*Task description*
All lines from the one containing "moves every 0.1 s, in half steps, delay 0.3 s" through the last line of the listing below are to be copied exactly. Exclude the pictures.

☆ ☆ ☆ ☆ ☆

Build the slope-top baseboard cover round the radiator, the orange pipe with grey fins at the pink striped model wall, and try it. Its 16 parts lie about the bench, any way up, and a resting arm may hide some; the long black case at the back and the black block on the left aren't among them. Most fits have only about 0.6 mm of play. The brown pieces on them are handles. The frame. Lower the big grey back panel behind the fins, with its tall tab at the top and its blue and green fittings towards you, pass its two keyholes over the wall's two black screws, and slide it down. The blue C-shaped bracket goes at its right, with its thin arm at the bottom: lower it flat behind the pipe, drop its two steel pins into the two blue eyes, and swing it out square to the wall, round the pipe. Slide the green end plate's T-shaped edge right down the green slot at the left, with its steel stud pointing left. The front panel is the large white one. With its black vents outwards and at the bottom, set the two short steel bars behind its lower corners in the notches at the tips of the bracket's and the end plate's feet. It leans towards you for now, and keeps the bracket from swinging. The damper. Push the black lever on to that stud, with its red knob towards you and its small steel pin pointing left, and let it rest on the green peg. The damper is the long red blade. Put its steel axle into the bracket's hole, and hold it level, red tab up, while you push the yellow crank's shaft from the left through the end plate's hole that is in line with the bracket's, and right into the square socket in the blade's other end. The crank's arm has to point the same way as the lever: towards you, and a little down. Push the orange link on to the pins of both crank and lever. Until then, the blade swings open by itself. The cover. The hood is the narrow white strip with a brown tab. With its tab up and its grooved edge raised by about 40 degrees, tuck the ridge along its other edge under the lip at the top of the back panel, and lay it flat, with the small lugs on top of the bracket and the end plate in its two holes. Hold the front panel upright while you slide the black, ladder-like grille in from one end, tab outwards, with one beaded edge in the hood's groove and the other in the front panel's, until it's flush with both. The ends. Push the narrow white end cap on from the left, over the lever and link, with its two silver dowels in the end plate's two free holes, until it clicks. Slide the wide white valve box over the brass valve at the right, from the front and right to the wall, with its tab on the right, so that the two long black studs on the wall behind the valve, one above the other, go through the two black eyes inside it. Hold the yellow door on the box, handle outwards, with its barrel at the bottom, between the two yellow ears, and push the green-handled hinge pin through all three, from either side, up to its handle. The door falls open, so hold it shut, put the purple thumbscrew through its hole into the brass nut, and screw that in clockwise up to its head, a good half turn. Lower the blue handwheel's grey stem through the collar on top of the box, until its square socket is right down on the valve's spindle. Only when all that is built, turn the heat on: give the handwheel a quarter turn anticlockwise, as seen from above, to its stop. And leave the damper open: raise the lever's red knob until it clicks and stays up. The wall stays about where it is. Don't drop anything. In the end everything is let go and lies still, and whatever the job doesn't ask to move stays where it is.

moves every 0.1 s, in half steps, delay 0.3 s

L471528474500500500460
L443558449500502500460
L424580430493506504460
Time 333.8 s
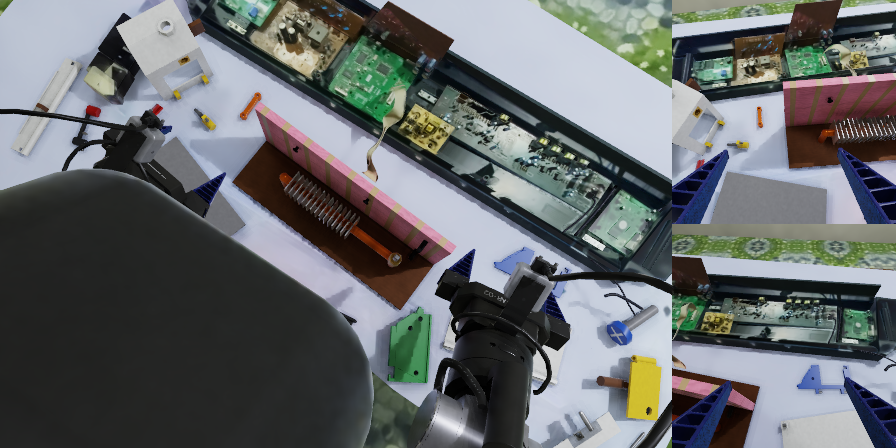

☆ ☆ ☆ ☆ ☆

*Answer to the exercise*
moves every 0.1 s, in half steps, delay 0.3 s

L471528474500500500460
L443558449500502500460
L424580430493506504460
Time 333.8 s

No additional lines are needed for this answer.